As we’ve seen in the George Zimmerman and Kyle Rittenhouse cases, there has always been overwhelming evidence that the shootings involved occurred in self-defense. But Branca, writing over at his Law of Self Defense website says that the legal process has been weaponized and that it’s unethical, but there’s no downside for prosecutors. They still earn their political stripes for at least smearing the unpopular defendant even if a jury finds him not guilty.
The consequences for the clearly innocent defender, however, are catastrophic no matter how strong his case of self-defense. For the lawful defender who finds himself the target of a rogue, politically motivated prosecutor, it’s a lose-lose.
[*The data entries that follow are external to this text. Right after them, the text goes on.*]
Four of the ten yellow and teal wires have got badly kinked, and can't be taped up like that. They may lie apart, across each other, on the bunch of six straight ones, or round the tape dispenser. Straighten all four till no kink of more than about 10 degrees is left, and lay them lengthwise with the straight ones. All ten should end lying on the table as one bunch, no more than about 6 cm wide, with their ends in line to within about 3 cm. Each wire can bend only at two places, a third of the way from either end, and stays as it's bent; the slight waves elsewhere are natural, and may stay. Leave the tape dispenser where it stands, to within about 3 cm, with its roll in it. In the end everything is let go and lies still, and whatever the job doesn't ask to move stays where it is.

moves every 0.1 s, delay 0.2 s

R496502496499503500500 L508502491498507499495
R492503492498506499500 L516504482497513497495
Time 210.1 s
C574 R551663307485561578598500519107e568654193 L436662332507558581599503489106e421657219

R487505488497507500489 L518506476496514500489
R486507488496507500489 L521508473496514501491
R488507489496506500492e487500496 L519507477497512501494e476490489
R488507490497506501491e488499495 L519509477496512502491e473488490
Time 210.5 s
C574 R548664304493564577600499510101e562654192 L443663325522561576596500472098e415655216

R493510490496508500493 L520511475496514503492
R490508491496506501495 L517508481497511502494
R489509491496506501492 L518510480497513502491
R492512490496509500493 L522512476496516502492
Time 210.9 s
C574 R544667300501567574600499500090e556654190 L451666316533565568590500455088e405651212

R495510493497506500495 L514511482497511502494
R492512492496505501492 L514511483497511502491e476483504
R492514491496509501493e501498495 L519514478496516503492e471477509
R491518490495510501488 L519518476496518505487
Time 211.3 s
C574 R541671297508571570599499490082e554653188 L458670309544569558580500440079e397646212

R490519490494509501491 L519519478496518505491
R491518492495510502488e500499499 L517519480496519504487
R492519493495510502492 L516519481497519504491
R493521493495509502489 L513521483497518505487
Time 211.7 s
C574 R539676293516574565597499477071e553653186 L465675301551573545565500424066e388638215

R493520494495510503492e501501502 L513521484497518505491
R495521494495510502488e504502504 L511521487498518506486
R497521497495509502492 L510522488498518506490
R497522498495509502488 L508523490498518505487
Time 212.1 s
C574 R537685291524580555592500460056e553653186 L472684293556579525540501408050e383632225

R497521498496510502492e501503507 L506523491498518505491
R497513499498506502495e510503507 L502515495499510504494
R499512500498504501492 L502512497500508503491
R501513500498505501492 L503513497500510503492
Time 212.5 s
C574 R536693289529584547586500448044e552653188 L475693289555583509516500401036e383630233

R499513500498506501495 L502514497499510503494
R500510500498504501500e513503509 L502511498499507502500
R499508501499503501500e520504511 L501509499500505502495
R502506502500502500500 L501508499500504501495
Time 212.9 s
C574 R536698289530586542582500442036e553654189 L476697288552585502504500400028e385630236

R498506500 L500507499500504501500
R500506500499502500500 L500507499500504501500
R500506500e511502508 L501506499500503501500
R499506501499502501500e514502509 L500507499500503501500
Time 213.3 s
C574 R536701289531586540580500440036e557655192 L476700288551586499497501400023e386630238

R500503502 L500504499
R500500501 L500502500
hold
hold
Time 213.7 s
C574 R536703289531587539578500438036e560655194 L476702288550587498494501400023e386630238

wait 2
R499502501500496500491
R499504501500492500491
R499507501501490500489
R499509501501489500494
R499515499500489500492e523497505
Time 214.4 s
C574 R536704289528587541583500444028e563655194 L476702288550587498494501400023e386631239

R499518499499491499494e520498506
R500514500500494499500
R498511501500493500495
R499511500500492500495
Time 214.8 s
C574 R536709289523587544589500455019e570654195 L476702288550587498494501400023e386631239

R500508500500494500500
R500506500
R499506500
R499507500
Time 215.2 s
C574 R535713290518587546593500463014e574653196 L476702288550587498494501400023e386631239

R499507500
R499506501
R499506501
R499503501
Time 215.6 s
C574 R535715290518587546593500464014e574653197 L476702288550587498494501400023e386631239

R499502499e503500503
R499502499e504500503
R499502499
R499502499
Sure, the defender with the evidence and law on his side will probably win an acquittal–but at what cost? Especially with the mainstream media having demonized the defender for a year or more prior to the trial–as a murderer, a racist, a white supremacist.
Branca proposes Kyle’s Law to force the state and prosecutor to personally be on the line if the case brought is what Branca calls “laughably weak.” He also wants to make probable cause hearings meaningful again by requiring the state to demonstrate it has enough evidence to bring the case to trial. He wants to make it possible to sue the cop who made up stuff on charging documents, forever besmirching the name of the defendant, as well.
Too often I see a charging document sworn out by law enforcement officers and containing claims for which there is purportedly probable cause on which to base an arrest and prosecution, but which later turn out to be utterly non-existent (e.g., the charging document claim that George Zimmerman “racially profiled” Trayvon Martin, the basis for the second-degree malice murder charge against Zimmerman–in fact, no evidence of “racial profiling was ever offered at trial). Officers who swear out nonsense to facilitate a wrongful prosecution ought to be held accountable, but never are. Let’s change that. Mere threat of perjury charge is not enough, because the prosecutor who induced the false claim is not then going to charge perjury over that very claim. What’s needed is a private cause of action the wrongfully accused themselves can pursue against lying officer. (Added 11/21/21.)
Kyle Rittenhouse did nothing wrong. He has a right to live. And the people who wanted to take away his God-given right to live that horrible night did not have the right to take it.